With Duffy and Shivers watching on from the dock, Mr O'Connor conceded that True Allele may well become an important DNA method in the future.
But he told Dr Perlin: "You are still very much in development and you have not established your system so that it's accepted broadly within the scientific community."
Dr Perlin insisted that among scientists who develop new forensic technology his method was accepted and had been proved to work through validation.
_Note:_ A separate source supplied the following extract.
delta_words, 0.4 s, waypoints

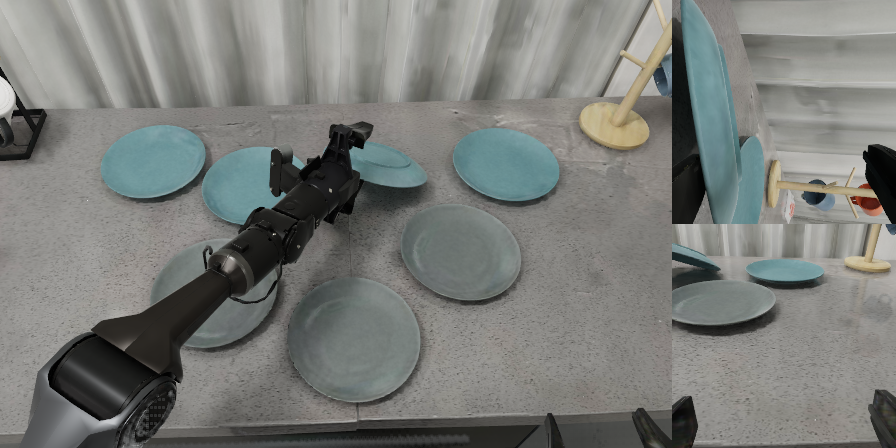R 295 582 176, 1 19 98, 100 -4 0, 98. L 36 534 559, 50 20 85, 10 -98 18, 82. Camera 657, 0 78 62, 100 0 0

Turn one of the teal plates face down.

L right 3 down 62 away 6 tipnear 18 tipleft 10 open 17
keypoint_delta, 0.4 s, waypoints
However, the lawyer continued: "You lack objectivity and are not prepared to consider any reasonable concerns about limits to your system."
The expert said that was not the case, and noted that he and his team had resisted the temptation to release True Allele to the market for years while they developed it through 25 different versions.
"We need to maintain an objectivity in order to develop and release technology that meets our standards," he said.
Earlier, Mr O'Connor focused in close detail on the tests the expert conducted on the sample from the mobile phone.
Dr Perlin ran more than 100 tests on nine separate genetic samples - three originals and two subsequent enhancements of each of those. He said his final "likelihood ratio" of 6.01 billion was a representative figure of those outcomes.
Mr O'Connor noted that on some samples the computer had come up with a much higher ratio and on others a much lower.
He put it to the witness that there was a significance difference in the range of figures produced.
The expert said, statistically speaking, the difference was not marked.
"What was reported on was the centre of the distribution of likelihood ratios that were observed," he said. Mr O'Connor claimed Dr Perlin had only reported on a tiny fraction of all the tests he had run.
The expert said that was the accepted practice in such scientific analysis and rejected the claim he had failed in his "duty of candour" by not presenting all the findings up front.
"The common practice is to report on a statistic that is representative instead of overwhelming with a lot of detail which is not asked for - that is the common practice we have come to know," he explained.
The lawyer also asked Dr Perlin why he had not asked the computer to run tests that factored in four potential contributors to the DNA sample when another expert - Dr Emma Watson - had claimed there were possibly four.
Dr Perlin explained that Dr Watson was looking at all the samples collectively while he was referring to the nine individually, none of which showed four contributors.
Dr Perlin is set to conclude his evidence on Tuesday via video link from Pittsburgh in the USA.
The trial adjourned to sit again on Monday.